Яблоко от яблони Злобин Алексей
– Да ни один каскадер… – Ярмольник взял на голос.
– Молчи, блядь, мне про своих каскадеров! Я говорю, ты прыгнул херово, потому что Румата, придурок ты этакий, прыгнул не так, потому что не надо со мной спорить, потому что это мои, – и он несколько раз ударил себя по лбу кулаком, – мои сны, понимаешь! И прыгнул ты херово!

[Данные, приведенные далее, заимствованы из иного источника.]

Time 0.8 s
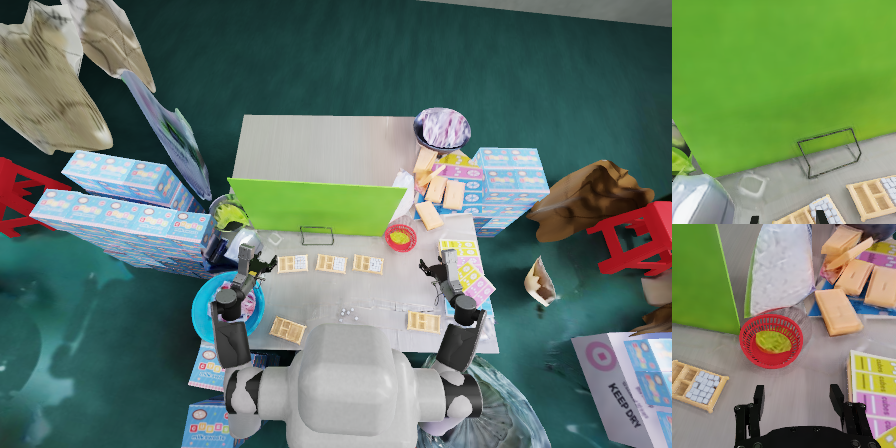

– Хорош орать на меня, тут дохнешь часами в этих кандалах, ныряя рожей в лужу, а он там лежит себе в своих снах, блядь! И я тоже орать могу, и страшным быть, и не надо мне здесь про сны, сядь вот в кресло и репетируй, а не стажеров мне подсовывай, я не к стажерам шел сниматься.
– Заткнись немедленно!
Я оглянулся: на площадке, кроме нас троих, не было никого, даже Кармалиты, и только я торчал непонятно зачем, наблюдая этот трепетный поединок в русском духе, но мне никто не сказал «стоп», и запись еще шла, и, пока режиссер находится на площадке, я не имею права уходить. А Герман уже палкой замахнулся:
– Я тебя, гад, под суд отдам!
– Палку не сломай, на мне все железо настоящее, и мечи – тоже! И вообще, хватит, пусть адвокаты грызутся, я улетаю в Милан к семье, первым рейсом, снимай свое кино без меня!
– Напугал! Я тоже улетаю в Ленинград, понял, и будешь платить неустойку, и прощения придешь просить.

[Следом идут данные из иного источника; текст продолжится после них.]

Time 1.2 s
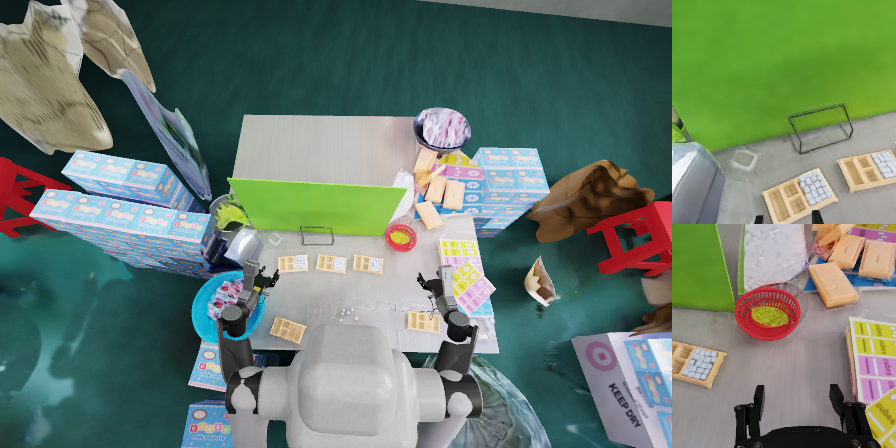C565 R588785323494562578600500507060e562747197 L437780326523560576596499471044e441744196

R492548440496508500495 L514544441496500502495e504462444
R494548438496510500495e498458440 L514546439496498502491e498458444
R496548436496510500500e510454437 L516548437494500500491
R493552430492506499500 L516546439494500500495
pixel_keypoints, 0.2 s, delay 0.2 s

Я не думал, кто был прав, кто нет. Герман – человек пожилой, Лёню тоже понять можно. Домой хотелось всем и давно, так что разъедемся – и неплохо.
Лёня ушел, и Герман побрел с палочкой вниз. На видике проигрывался финал третьего дубля, где Лёня действительно хорошо прыгнул. Но Герман, видимо, уже совсем другое что-то придумал вместо этого прыжка, да чего уж теперь.
Я потащился с площадки с кассетой, из теней выныривали коллеги:
– Ну что, ну что?
– Что-что, домой поедем, вот что.
Хотелось зайти к Юре, спросить, куда его унесло, и тут я столкнулся с Германом. Рядом шел Виктор Михайлович Извеков и внимательно слушал Алексея Юрьевича, который чрезвычайно вежливо и деликатно излагал ему суть их с Леонидом Исааковичем разногласий:
– Понимаешь, Витя, я ему говорю: ты нехорошо прыгнул…
Герман увидел меня:
– Лёшка, вот ты же там был, скажи – правда, Лёня плохо прыгнул?
Меня взяли в свидетели, причем непонятно, в свидетели защиты или обвинения, – все спуталось. Лёню я глубоко уважаю, а Германа не имею права подставлять из цеховой солидарности – что я мог сказать?
– Я не буду ничего говорить, не могу, Алексей Юрьевич.
Я почувствовал себя героем; было, честно признаться, тошно.
Герман молча и без выражения посмотрел на меня, развернулся и пошел.
Извеков наклонился ко мне:
– Что у них там стряслось?
– Я же сказал… Ну, Герману не понравилось, как Лёня прыгнул.
– Но это естественно, он же по-своему видит, просто не договорились еще.
– Да, – говорю, – не договорились, кажется.
– Понятно, пойду улаживать.
Полночи через площадь между двумя отелями метались Виктор Извеков и Светлана Кармалита. Первый действовал уговорами, вторая вела себя решительней: попросту разбирала уже собранный чемодан Ярмольника и не давала собирать вещи Герману.
А мы с Оленем сидели и пили, глядя на эту беготню, и я думал: если пуповина, порвавшаяся с одного конца в ночном Хельфштине, когда встал на дыбы конь, еще продолжала как-то удерживать меня, вцепившегося в нее рукой, то теперь она порвалась окончательно – Герман меня отсек. Я, как ему казалось, его предал.
Допустим, с Танькой я поступил невежливо. А после и вовсе нахамил:
– Слушай, Деткина, еще раз замечтаешься за завтраком и придешь последней, автобус уйдет без тебя, усекла?
Да, пожалуй что нахамил. Задумчивая и грустная Таня явно не рассчитывала на такое с ней обращение, потому и не отреагировала никак. Она уже две недели где-то в углу декорации репетировала пробу, учила чешского статиста чесать нос и плеваться. Сама она этого не умела, зато прочла очень много хороших и полезных книг, так что типаж, полагаю, не скучал. Они и на обед вместе ходили. Танька забавная.
– Деткина, еще раз запрешь дверь на щеколду, пойдешь жить к Марине Сергеевне, поняла? И не дай бог мы завтра опять будем тебя ждать! Все, спокойной ночи.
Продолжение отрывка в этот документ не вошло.